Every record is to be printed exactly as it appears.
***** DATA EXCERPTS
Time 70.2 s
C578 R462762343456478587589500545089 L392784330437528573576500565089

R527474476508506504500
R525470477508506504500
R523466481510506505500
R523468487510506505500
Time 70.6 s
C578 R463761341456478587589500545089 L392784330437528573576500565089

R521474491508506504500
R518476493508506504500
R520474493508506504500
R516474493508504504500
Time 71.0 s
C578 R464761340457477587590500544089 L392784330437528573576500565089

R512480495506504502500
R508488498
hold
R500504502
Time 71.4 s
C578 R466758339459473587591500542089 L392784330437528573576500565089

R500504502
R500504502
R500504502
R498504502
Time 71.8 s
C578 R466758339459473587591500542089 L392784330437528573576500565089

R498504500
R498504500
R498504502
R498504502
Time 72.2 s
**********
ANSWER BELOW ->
Time 70.2 s
C578 R462762343456478587589500545089 L392784330437528573576500565089

R527474476508506504500
R525470477508506504500
R523466481510506505500
R523468487510506505500
Time 70.6 s
C578 R463761341456478587589500545089 L392784330437528573576500565089

R521474491508506504500
R518476493508506504500
R520474493508506504500
R516474493508504504500
Time 71.0 s
C578 R464761340457477587590500544089 L392784330437528573576500565089

R512480495506504502500
R508488498
hold
R500504502
Time 71.4 s
C578 R466758339459473587591500542089 L392784330437528573576500565089

R500504502
R500504502
R500504502
R498504502
Time 71.8 s
C578 R466758339459473587591500542089 L392784330437528573576500565089

R498504500
R498504500
R498504502
R498504502
Time 72.2 s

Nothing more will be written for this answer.